"kSMF service thread held > 25 (sec)"

wsanderstii · ‎2017-08-28

We had a part of a vmware cluster go down this morning when a VMFS volume containing some iSCSI VMs apparently became unreachable for a period of time.

The only thing we see in the Netapp logs is:

Event: ksmf.svc.watchdog: "kSMF service thread held > 25 (sec) by application for table d_vdisk_lun"
Message Name :
ksmf.svc.watchdog
Sequence Number :
1420474
Description :
This message occurs when an application is taking too long to complete a kSMF operation.
Action :
(NONE)

Anyone seen this?

Would this error reflect a lockup on the Netpp side, or would this error be a side effect of the iSCSi network connectivity going away for a while? I could not find any info in Google search for this error string....

w

kahuna · ‎2017-08-29

might be a performance issue

do a search for 'toolong' in the EMS log

Is the system sending Autosupport? If yes, you can ping me (private message) the serial number and I'll have a look

Is there an open case?

OzStuV2 · ‎2022-01-23

Sorry to bring this one back from the dead, but we've just seen this happen on a 9.5 cluster with an associated loss of iSCSI disk......

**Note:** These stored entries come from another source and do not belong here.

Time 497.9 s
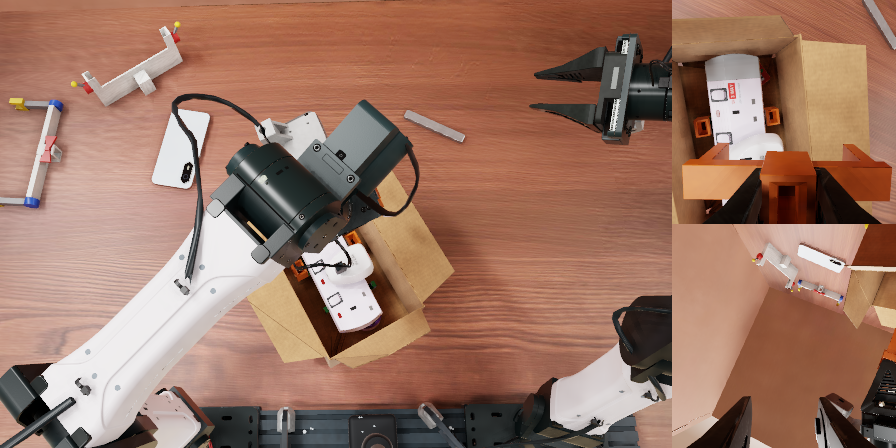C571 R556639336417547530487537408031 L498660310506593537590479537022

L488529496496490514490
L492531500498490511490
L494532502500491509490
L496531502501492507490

Did you ever find out what caused it?

(and no, we don't have Autosupport on 😞 )

Thanks in advance!

Ontapforrum · ‎2022-01-24

Agree with kahuna. Please raise a ticket with NetApp.

In the meantime, let us know:

1) ONTAP ver
2) Filer

Please check the usage of the Filer around the time when this time-out occurred. Heavy usage of the Node (depending upon the version of the Ontap) could be the cause here. If you have OCUM in place, you could check the filer usage for particular volume for a range of time.

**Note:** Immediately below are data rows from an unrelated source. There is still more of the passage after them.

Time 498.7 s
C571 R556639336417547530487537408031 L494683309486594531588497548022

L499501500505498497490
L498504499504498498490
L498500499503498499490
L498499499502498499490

In worst cases, if the filer usage is very high, an I/O could take a longer time to execute and depending upon the Client side SCSI Storage stack time-out setting, it might lead to failure/downtime. To be on safer side in future, you might consider increasing the scsi timeout settings suggested in the following KB (applicable to MS software Initiators). However, Filer performance issues must be investigated.

https://kb.netapp.com/?title=Advice_and_Troubleshooting/Data_Storage_Software/ONTAP_OS/iSCSI_timeouts_Q%26A

OzStuV2 · ‎2022-01-24

Thank you OnTapForrum!

I'm in the process of sanitising some logs so I can raise a ticket.....

It seems we can narrow it down to one node and it's only aggregate.

It's on ONTAP 9.5P12 on a FAS8080 and a single aggregate of ~250 1.2T SAS (2.5") drives in 14 RAID groups. (there's 10 nodes in the cluster)

There's definitely a spike in latency on the aggr & node at the time, and performance capacity on the aggregate hits 101%!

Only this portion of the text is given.